Hark Regina, Zürlein Simon, Nguyen Viet T, Gust Gunther, Hekel Lukas, Liedtke Daniel
Institute of Human Genetics, Am Hubland, Biocenter, Julius-Maximilians-University Würzburg, 97074, Würzburg, Germany.
Chair for Enterprise Artificial Intelligence, Center for Artificial Intelligence and Data Science (CAIDAS), Sanderring 2, Würzburg, Germany.
Sci Rep. 2025 Sep 17;15(1):32578. doi: 10.1038/s41598-025-19199-w.

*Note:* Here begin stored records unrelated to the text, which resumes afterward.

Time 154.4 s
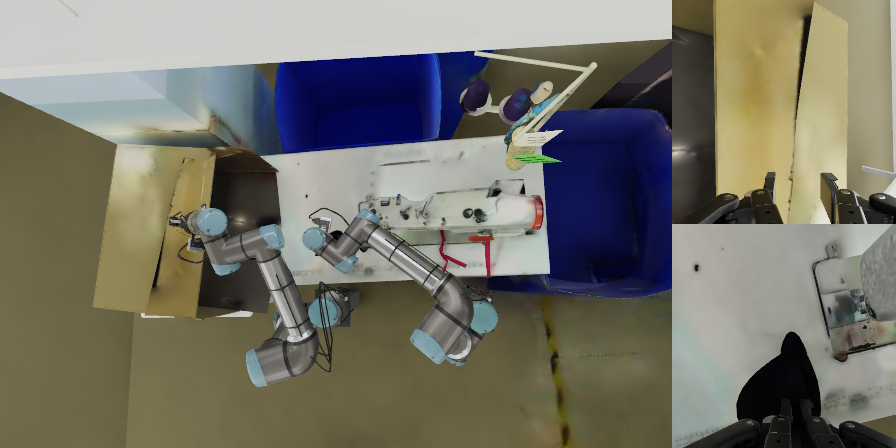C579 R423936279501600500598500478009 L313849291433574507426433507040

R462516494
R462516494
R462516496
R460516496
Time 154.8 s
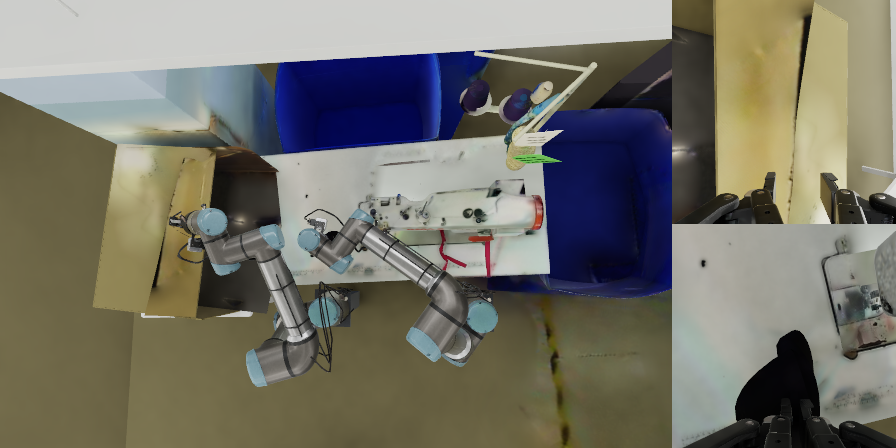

Hypophosphatasia (HPP) is a rare genetic disorder mainly affecting bone and tooth mineralization in patients due to ALPL gene mutations. Understanding genotype-phenotype correlations in HPP remains challenging due to different severities and the disease's heterogeneity. To address this, we established a novel zebrafish animal model (alpl), which mimics severe HPP disease forms. To bypass limitations in human-based phenotypic classification of skeletal alterations in this transgenic line, we developed and trained an artificial intelligence (AI) model capable of image-based classification with 68% accuracy-an improvement of 79% over manual classification. Our AI model could successfully identify early developmental alterations independent of altered image magnification, coloration quality and executing scientists. Using attention rollout, we further visualized AI decision-making, revealing not only expected focus on early bone structures but also unexpected emphasis on the otoliths-parts of the zebrafish's hearing and balancing organ. We see applications of our AI system in analyzing other skeletal disorder models as well as in providing an unbiased, high-throughput phenotypic rescue quantification assay for potential drug screening applications in zebrafish larvae. Overall, our findings establish an integrated platform for studying HPP and open new avenues for AI-assisted phenotyping and therapeutic discovery.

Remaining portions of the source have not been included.